2. A rotary steam engine comprising:
a. a tubular stationary housing,
b. the inner surface of the housing having a plurality of circumferentially spaced cavities therein,
c. a rotor in said housing having an outer surface rotatable closely adjacent said inner surface of said housing,
d. said outer surface of the rotor having a plurality of circumferentially spaced rotor chambers therein each registrable with each cavity in the housing during rotation of the rotor, each chamber having a forward driving surface extending inwardly from the outer surface of the rotor and a trailing surface extending rearwardly from the inner edge of the forward driving surface of the outer surface of the rotor,
e. a piston in each cavity movable freely at both of its ends radially between a position fully retracted into its cavity and a position projecting radially inward into a registering rotor chamber, each piston having a front face arranged in sealed, sliding engagement with the front surface of its cavity, the front face of the piston associated with one of the cavities defining with the forward driving surface of a registering rotor chamber, when the piston is projected thereinto, a steam expansion chamber registering with the associated steam inlet, and each piston having an inner surface which, when the piston is projected into a rotor chamber, is disposed at least at its forward end in sealed, sliding engagement with the trailing surface of said chamber throughout the steam-expansion portion of the operating cycle of the engine,
f. timed steam inlet means in the housing adjacent the leading end of each piston cavity, and steam exhaust means in the housing adjacent the trailing end of each piston cavity, the inlet and exhaust means being operative respectively to inject steam into and exhaust steam from each rotor chamber during rotation of the rotor,
g. timed piston drive means associated with each piston and operable momentarily to move the associated piston inwardly into a registering rotor chamber preliminary to injection of steam under pressure into said rotor chamber ahead of said piston to effect rotation of the rotor, and thereafter to allow free outward movement of the piston at both of its ends into said housing cavity, and
h. output means connected to said rotor for rotation therewith.
3. The rotary steam engine of claim 2 wherein each timed steam inlet means includes a steam inlet port, a ported rod associated with each inlet port mounted in the housing for axial rotation for selectively opening and closing the inlet port, a star wheel projecting from the valve rod, and an abutment rotatable with the rotor and arranged to engage the star wheel and rotate it stepwise in 90° intervals in timed sequence for admitting steam under pressure momentarily into the rotor chamber during the steam expansion function.

This is a continuation-in-part of my earlier application Ser.
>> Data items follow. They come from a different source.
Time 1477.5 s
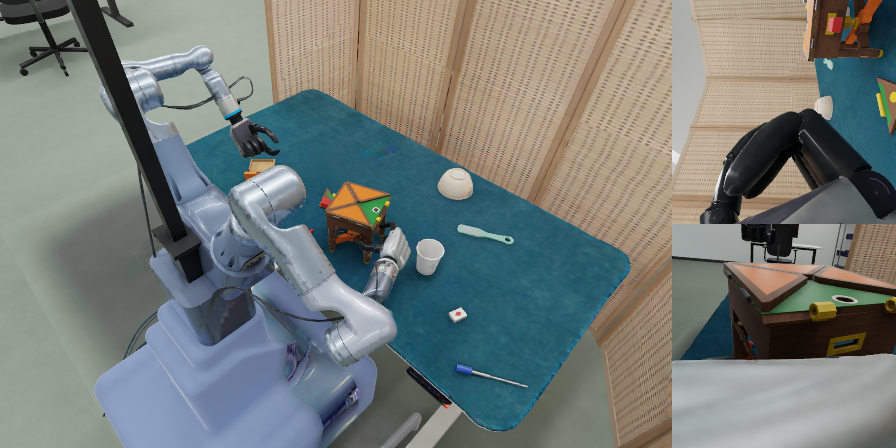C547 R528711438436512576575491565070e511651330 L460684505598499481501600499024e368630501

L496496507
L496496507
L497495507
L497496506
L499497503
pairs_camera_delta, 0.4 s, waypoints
No. 449,031, filed Mar. 7, 1974, and now abandoned.

This invention relates to new and useful improvements in rotary steam engines.
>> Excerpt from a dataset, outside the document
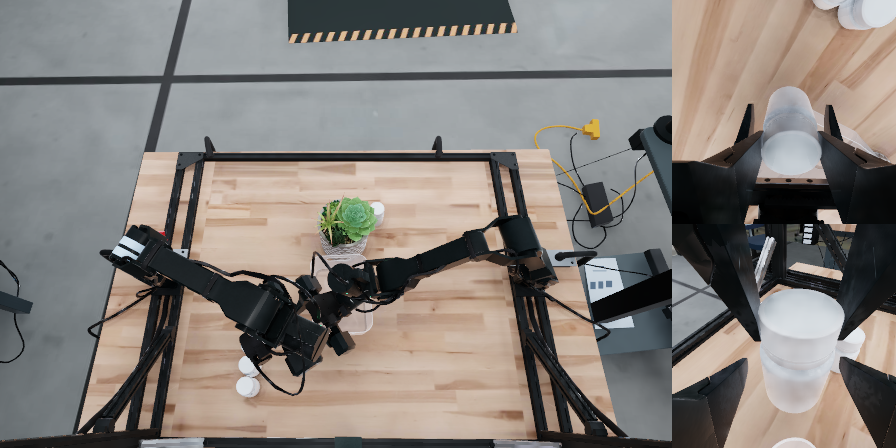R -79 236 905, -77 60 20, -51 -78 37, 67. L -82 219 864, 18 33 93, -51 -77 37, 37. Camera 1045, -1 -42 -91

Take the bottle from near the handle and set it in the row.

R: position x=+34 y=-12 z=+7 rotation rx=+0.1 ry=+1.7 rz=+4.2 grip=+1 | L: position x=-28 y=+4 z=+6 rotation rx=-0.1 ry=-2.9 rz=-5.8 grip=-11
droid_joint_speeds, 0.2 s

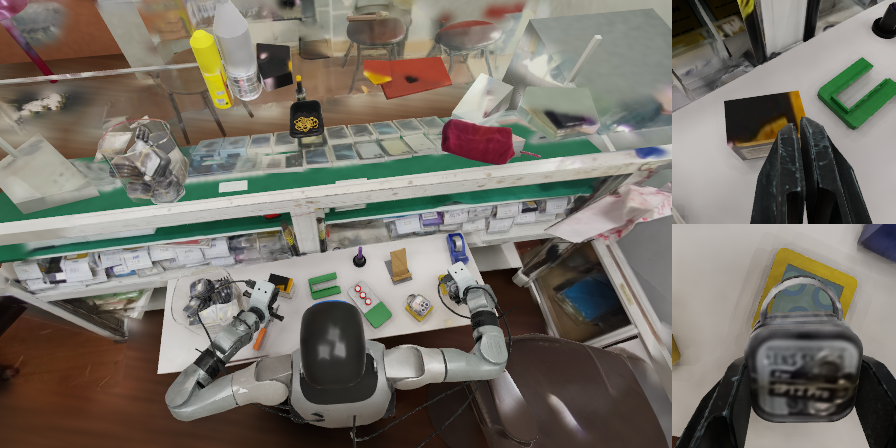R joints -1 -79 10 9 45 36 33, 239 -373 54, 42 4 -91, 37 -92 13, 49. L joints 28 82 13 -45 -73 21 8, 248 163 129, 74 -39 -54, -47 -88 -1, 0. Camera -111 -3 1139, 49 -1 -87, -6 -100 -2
Rotary steam engines have been proposed heretofore in an attempt to produce a more efficient source of power than the piston type engine which is rendered inefficient by the requirement to convert reciprocating motion to rotary motion. Such prior rotary engines have utilized vane type structures or the like that require a great number of moving parts to provide the required chambers for steam intake, expansion and exhaust, thereby contributing to excessive cost of manufacture, maintenance and repair.

In its basic concept, the rotary steam engine of this invention utilizes pistons disposed in recesses in an outer circular housing and are arranged to move into and out of cavities in a central rotor in a timed sequence, the number of moving parts being minimized to reduce correspondingly the cost of manufacture, maintenance and repair.

A more particular objects of this invention is to provide a rotary steam engine of the class described wherein the pistons have pivotal support in the recesses in the housing and are operative to pivot in and out relative to the rotor cavities to accomplish the functions to steam intake, expansion and exhaust.

Another object of this invention is to provide a rotary steam engine of the class described in which the pistons are associated with levers pivotally mounted on the housing and arranged by driving engagement with an output from the rotor to move the pistons inwardly at timed intervals to effect the engine functions, the levers holding the pistons in the cavities during steam expansion, whereby the pistons form a solid brace for said expansion.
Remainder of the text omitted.